Les sources anciennes[3] situent le territoire des Madyanites dans le nord‑ouest de l’actuelle Arabie saoudite, autour du Wadi al‑Qurā (Vallée des villages). C’est au cœur de cette région qu’en 2019 des fouilles franco‑saoudiennes[4] ont mis au jour, dans la ville d’Al‑‘Ula (La Sublime), un établissement occupé entre le IIIᵉ et le VIIᵉ siècle. Les dépotoirs domestiques ont livré des os de mouton et de chèvre, mais aucun dromadaire[5], animal pourtant omniprésent dans la région. Des inscriptions nabatéennes portant des noms juifs[6] corroborent l’existence d’une communauté juive installée dans cette vallée. Le site est abandonné au début du VIIᵉ siècle, mais un nouvel établissement est aussitôt construit à proximité. Des inscriptions hébraïques médiévales — distinctes des inscriptions nabatéennes antiques — y témoignent d’une présence juive[7] encore attestée jusqu’au Xᵉ siècle.

[1] La haftara relève du cycle des tlata de‑pouranouta (תלתא דפורענותא), expression araméenne signifiant « les trois réprimandes ». Ce cycle désigne les trois haftarot lues les trois shabbats précédant Ticha be‑Av (Irmyahou 1–2 ; Irmyahou 2–3 ; Yeshayahou 1), indépendamment du contenu de la paracha.
[2] נִקְמַת בְּנֵי־יִשְׂרָאֵל (nikmat bene Israël), « la vengeance des enfants d’Israël ». Au verset suivant (Nombres 31,3), lorsque Moché transmet cet ordre au peuple, l’expression devient נִקְמַת־ה׳ (nikmat Hachem), « la vengeance de l’Éternel ». Rachi explique ce changement : quiconque s’en prend à Israël s’en prend au Saint, béni soit‑Il ; la vengeance d’Israël et celle de Dieu sont indissociables.

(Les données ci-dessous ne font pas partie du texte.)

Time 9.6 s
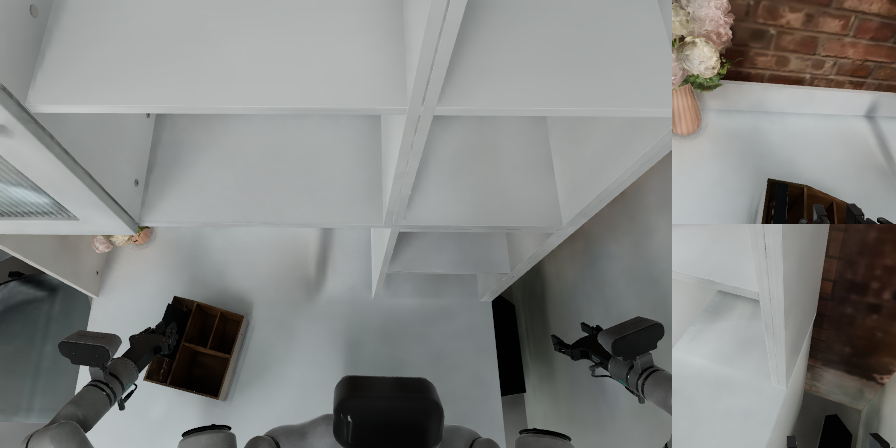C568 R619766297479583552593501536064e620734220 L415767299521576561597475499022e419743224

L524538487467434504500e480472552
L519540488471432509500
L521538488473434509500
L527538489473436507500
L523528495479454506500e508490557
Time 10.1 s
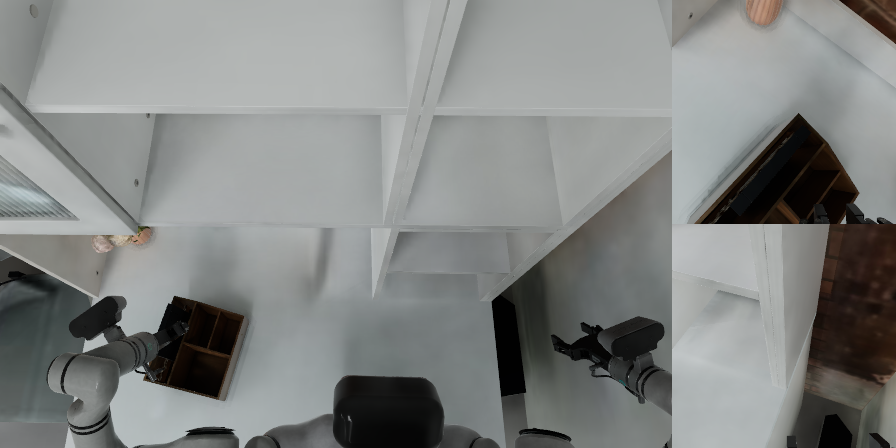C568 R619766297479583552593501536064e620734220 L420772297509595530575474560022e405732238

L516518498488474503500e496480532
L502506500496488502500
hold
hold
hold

[3] Madyan est identifié dans les sources juives — Onkelos (Targoum, IIᵉ siècle) et Flavius Josèphe (Antiquités judaïques, Iᵉʳ siècle) —, dans les sources grecques — Ptolémée (Géographie, IIᵉ siècle) et Strabon (Géographie, Iᵉʳ siècle AEC) — ainsi que dans les sources arabes médiévales — al‑Ya‘qūbī (Kitāb al‑BuldanLivre des pays, IXᵉ siècle), al‑Muqaddasī (Aḥsan al‑TaqāsīmLa meilleure répartition des provinces, Xᵉ siècle) et Yāqūt al‑Ḥamawī (Mu‘jam al‑BuldanDictionnaire des lieux, XIIIᵉ siècle). Toutes situent Madyan dans le nord‑ouest de l’Arabie, autour de Tabouk, du golfe d’Aqaba et du Wadi al‑Qurā, région correspondant à l’actuelle zone d’Al‑‘Ula.
[4] Fouilles menées par les archéologues Jérôme Rohmer (France) et Abdulrahman Alsuhaibani (Arabie saoudite), en collaboration avec les équipes du CNRS (Centre national de la recherche scientifique), d’AFALULA (Agence française pour le développement d’Al‑‘Ula) et de la RCU (Royal Commission for AlUla). Les résultats ont été publiés dans Arabian Archaeology and Epigraphy, 2025.
[5] Le dromadaire et le chameau sont classés parmi les animaux impurs : Lévitique 11,4 ; Deutéronome 14,7. Leur présence dans la région est massive dès l’Antiquité, mais leur absence dans les dépotoirs d’Al‑‘Ula évoque une pratique alimentaire conforme aux prescriptions bibliques.
[6] Les inscriptions nabatéennes découvertes sur ostraca et blocs architecturaux — écrites de droite à gauche — portent des anthroponymes juifs, tels que ʾnny bn ywsf (ענני בן יוסף, Anani ben Yosef) ou nhmy bn ydy (נחמי בן ידי, Ne‘hami ben Yadi), corroborant les autres indices d’une communauté juive installée dans la vallée du Wadi al‑Qurā.
[7] Les géographes arabes médiévaux — notamment al‑Ya‘qūbī — conservent le souvenir d’une présence juive ancienne dans la région du Wadi al‑Qurā. Les inscriptions hébraïques médiévales, retrouvées sur un site voisin d’Al‑‘Ula et distinctes des inscriptions nabatéennes antiques, attestent une présence juive dans cette région jusqu’au Xe siècle.